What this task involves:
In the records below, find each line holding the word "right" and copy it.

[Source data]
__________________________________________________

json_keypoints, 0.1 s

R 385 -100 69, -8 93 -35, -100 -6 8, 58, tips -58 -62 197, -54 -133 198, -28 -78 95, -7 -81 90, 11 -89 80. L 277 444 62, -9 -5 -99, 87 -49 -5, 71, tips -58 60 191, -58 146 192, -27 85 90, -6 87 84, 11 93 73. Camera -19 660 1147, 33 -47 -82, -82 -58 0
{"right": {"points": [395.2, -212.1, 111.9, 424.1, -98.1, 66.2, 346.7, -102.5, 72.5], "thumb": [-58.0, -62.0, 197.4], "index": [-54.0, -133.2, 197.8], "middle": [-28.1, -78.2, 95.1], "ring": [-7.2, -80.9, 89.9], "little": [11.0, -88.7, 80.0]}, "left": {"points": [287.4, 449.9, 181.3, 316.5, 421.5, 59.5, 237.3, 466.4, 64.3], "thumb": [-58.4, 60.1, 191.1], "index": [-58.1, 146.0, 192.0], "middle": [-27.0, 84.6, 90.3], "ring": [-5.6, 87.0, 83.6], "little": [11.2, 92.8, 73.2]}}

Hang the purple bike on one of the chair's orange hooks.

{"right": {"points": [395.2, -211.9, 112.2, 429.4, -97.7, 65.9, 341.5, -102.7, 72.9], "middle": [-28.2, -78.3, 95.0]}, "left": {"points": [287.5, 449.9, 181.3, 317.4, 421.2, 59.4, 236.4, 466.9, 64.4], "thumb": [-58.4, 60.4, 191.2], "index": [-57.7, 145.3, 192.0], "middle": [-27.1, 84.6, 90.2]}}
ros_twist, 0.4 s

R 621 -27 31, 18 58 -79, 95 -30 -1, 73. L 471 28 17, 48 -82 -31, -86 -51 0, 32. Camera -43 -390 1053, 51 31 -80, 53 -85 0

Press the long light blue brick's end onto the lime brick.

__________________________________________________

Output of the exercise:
{"right": {"points": [395.2, -212.1, 111.9, 424.1, -98.1, 66.2, 346.7, -102.5, 72.5], "thumb": [-58.0, -62.0, 197.4], "index": [-54.0, -133.2, 197.8], "middle": [-28.1, -78.2, 95.1], "ring": [-7.2, -80.9, 89.9], "little": [11.0, -88.7, 80.0]}, "left": {"points": [287.4, 449.9, 181.3, 316.5, 421.5, 59.5, 237.3, 466.4, 64.3], "thumb": [-58.4, 60.1, 191.1], "index": [-58.1, 146.0, 192.0], "middle": [-27.0, 84.6, 90.3], "ring": [-5.6, 87.0, 83.6], "little": [11.2, 92.8, 73.2]}}
{"right": {"points": [395.2, -211.9, 112.2, 429.4, -97.7, 65.9, 341.5, -102.7, 72.9], "middle": [-28.2, -78.3, 95.0]}, "left": {"points": [287.5, 449.9, 181.3, 317.4, 421.2, 59.4, 236.4, 466.9, 64.4], "thumb": [-58.4, 60.4, 191.2], "index": [-57.7, 145.3, 192.0], "middle": [-27.1, 84.6, 90.2]}}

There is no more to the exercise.